Re: script to compare dates

2009-08-18 Thread Mihir Kamdar
i am sorry Steve...actually I miswrote DateTime instead of DateManip...

i saw your code using DateTime but I before I posted this, I was trying
using DateManip...but while testing the code, I found out that DateManip is
not installed...

i tried executing your code as well but even DateTime is not installed in my
Linux box..

while trying to install both DateTime and DateManip in my machine, it is
giving some network error..."Url not found..."

need to figure out a way to install them..

On Tue, Aug 18, 2009 at 11:22 PM, Steve Bertrand  wrote:

> Mihir Kamdar wrote:
> > thanks all.and how will be the code like for my requirement if i use
> > DateTime...
>
> I truly thought that you might have attempted to try the complete
> cut/paste-able program I wrote and made slight changes to fit your
> "requirement". Even if not, at least testing it would have been nice.
>
> The code I gave you earlier is put verbatim below, with additional
> functions.
>
>
>
> #!/usr/bin/perl
>
> use strict;
> use warnings;
>
> use DateTime::Format::Strptime;
>
> my $EXTRACTION_LAYOUT = '@16 A1 @40 A9';
>
> VOUCHER_RECORD:
>
> while ( my $record =  ) {
>
>my ( $important_num, $date_string )
>= unpack $EXTRACTION_LAYOUT, $record;
>
>next VOUCHER_RECORD if $important_num != 2;
>
>my $static_date = DateTime->new(
>year => 2009,
>month => 3,
>day => 31
>);
>
>
># turn the extracted date string into a DateTime object
>
>my $date_formatter
>= new DateTime::Format::Strptime( pattern => '%d-%b-%y' );
>
>my $voucher_date
>= $date_formatter->parse_datetime($date_string);
>
>
># compare the DateTime compiled dates
>
>if ( DateTime->compare( $static_date, $voucher_date )) {
>
># - put your record/store functions code in this space.
># - depending on what you want to do, these comments
>#   are within the code block that ensures that your 2nd
>#   field is equal to '2', and that the 5th field is less
>#   than Mar 31, 2009
>
># - depending on how you want to "store" the information,
>#   I might suggest http://perldoc.perl.org/Storable.html
>}
> }
>
> __END__
>
> Please at least copy/paste my code and try it if you've been able to
> install DateTime.

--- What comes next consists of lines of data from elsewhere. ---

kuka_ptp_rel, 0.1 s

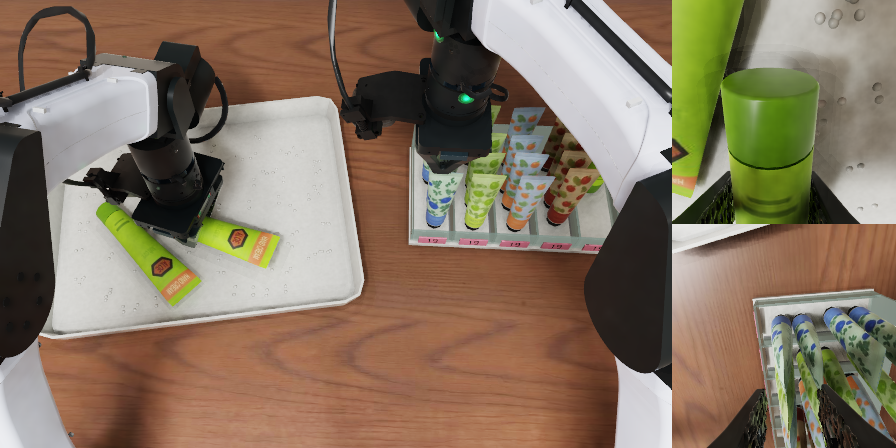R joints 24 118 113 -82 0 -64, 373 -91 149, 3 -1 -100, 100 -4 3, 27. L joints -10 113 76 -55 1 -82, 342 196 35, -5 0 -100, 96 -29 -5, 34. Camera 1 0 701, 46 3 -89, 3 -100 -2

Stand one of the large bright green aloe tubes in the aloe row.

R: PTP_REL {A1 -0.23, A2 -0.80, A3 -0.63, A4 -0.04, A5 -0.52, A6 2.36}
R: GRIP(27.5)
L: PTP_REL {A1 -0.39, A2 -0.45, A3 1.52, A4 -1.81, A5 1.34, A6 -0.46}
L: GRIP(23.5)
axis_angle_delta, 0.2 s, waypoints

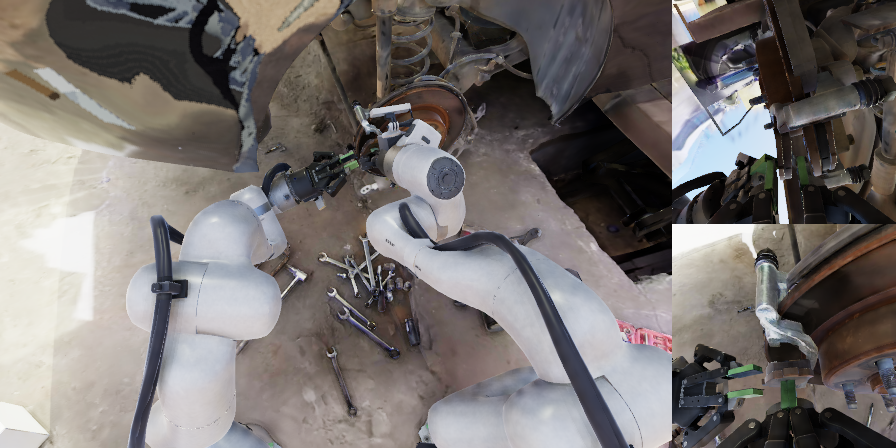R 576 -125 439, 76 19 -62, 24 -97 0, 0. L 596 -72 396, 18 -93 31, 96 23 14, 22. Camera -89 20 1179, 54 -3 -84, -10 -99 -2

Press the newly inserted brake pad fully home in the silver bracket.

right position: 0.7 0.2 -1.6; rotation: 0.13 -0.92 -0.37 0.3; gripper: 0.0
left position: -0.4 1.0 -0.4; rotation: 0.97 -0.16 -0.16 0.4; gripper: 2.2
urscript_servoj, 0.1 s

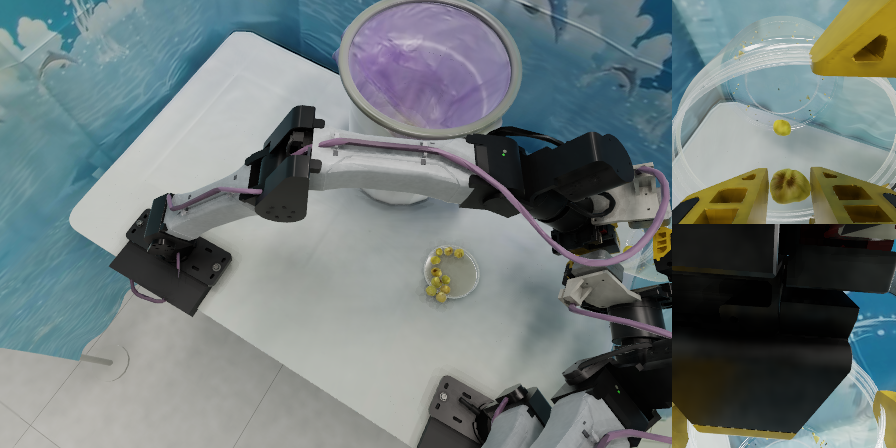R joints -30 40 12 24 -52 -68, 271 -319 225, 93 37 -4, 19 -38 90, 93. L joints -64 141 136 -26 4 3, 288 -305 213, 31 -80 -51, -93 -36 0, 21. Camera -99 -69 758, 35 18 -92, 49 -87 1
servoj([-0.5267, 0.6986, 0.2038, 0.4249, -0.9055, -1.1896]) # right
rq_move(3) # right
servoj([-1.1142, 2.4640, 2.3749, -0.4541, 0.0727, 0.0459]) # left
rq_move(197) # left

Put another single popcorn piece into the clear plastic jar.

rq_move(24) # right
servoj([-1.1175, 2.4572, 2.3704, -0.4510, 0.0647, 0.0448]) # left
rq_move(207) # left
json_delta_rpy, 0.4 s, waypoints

Use the example in my earlier post, as it also
> contains the data which is properly formatted.
>
> To be bluntly honest, I'm quite proud of my tiny code snip. I had to
> research/try the patterns for DateTime to get them right, and counted
> with my finger to position the layout properly.
>
> ...I am completely flabbergasted with your response.
>
> See kids, the post I am responding to is not proper list etiquette!
>
> Steve
>


Re: script to compare dates

2009-08-18 Thread Steve Bertrand
Mihir Kamdar wrote:
> i am sorry Steve...actually I miswrote DateTime instead of DateManip...
>  
> i saw your code using DateTime but I before I posted this, I was trying
> using DateManip...but while testing the code, I found out that DateManip
> is not installed...
>  
> i tried executing your code as well but even DateTime is not installed
> in my Linux box..
>  
> while trying to install both DateTime and DateManip in my machine, it is
> giving some network error..."Url not found..."
>  
> need to figure out a way to install them..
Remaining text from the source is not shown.